Hochwasser Brandenburg: Deiche weiter stabil

Trotz des in der vergangenen Nacht entdeckten Rissen Schutzwall bei Ratzdorf halten die Deiche den immer weiter ansteigenden Wasserpegel der Oder noch stand.

In der Nacht wurde in dem erst sanierten Deich ein rund 25 Meter langer und etwa 60 Zentimeter tiefer Riss entdeckt. Inzwischen konnte man den beschädigten Deich aber wieder abdichten.
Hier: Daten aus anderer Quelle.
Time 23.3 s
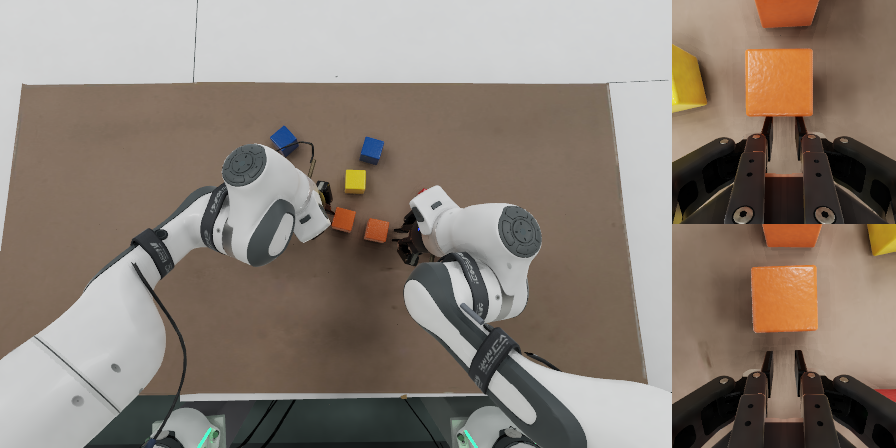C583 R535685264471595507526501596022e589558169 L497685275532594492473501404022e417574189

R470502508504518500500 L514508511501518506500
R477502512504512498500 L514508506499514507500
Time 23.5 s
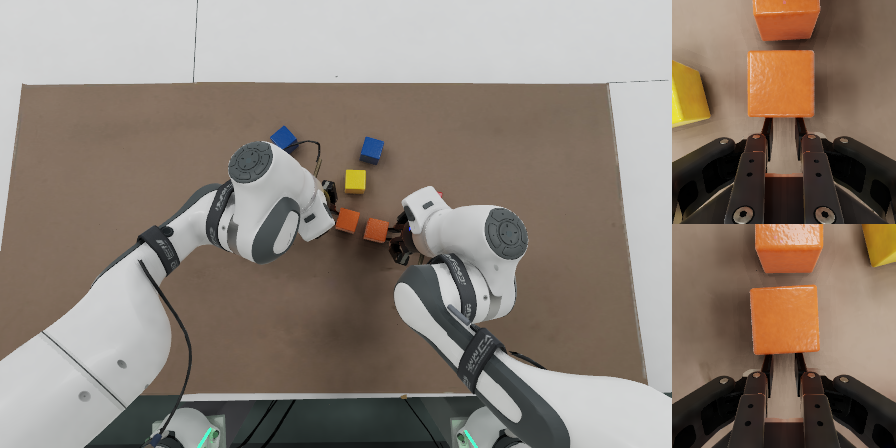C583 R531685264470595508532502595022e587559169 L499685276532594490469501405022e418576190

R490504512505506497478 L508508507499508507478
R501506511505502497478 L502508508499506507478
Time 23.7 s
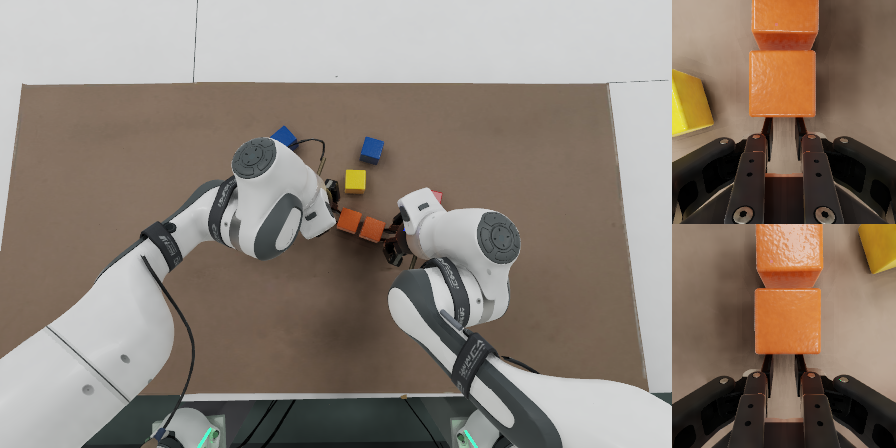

Dies teilte Brandenburgs Ministerpräsident Matthias Platzeck (SPD) mit.

Am heutigen Freitag (28.05.2010) werde man in Schwedt einen weiteren Polder öffnen, um weitere Schäden an den Schutzwällen zu vermeiden. In Brandenburg ist es das zweithöchste Hochwasser, so Platzeck. Laut dem Ministerpräsidenten würden die sanierten Schutzwälle den Wassermassen standhalten.

Indes hat der Scheitel des Hochwassers Brandenburg erreicht, die Pegel der Oder steigen weiter an. In Ratzdorf und Eisenhüttenstadt gilt bei einem Wasserstand von 6.30 Metern die Alarmstufe vier. Am stärksten stieg die Wasserhöhe in den Bereichen Frankfurt (Oder) und Kietz an, wo der Pegel um über 40 Zentimeter anstieg. Nach Experten-Angaben werden die Wasserstände wohl nur langsam zurück gehen. Das Hochwasser soll noch mindestens vier Tage andauern.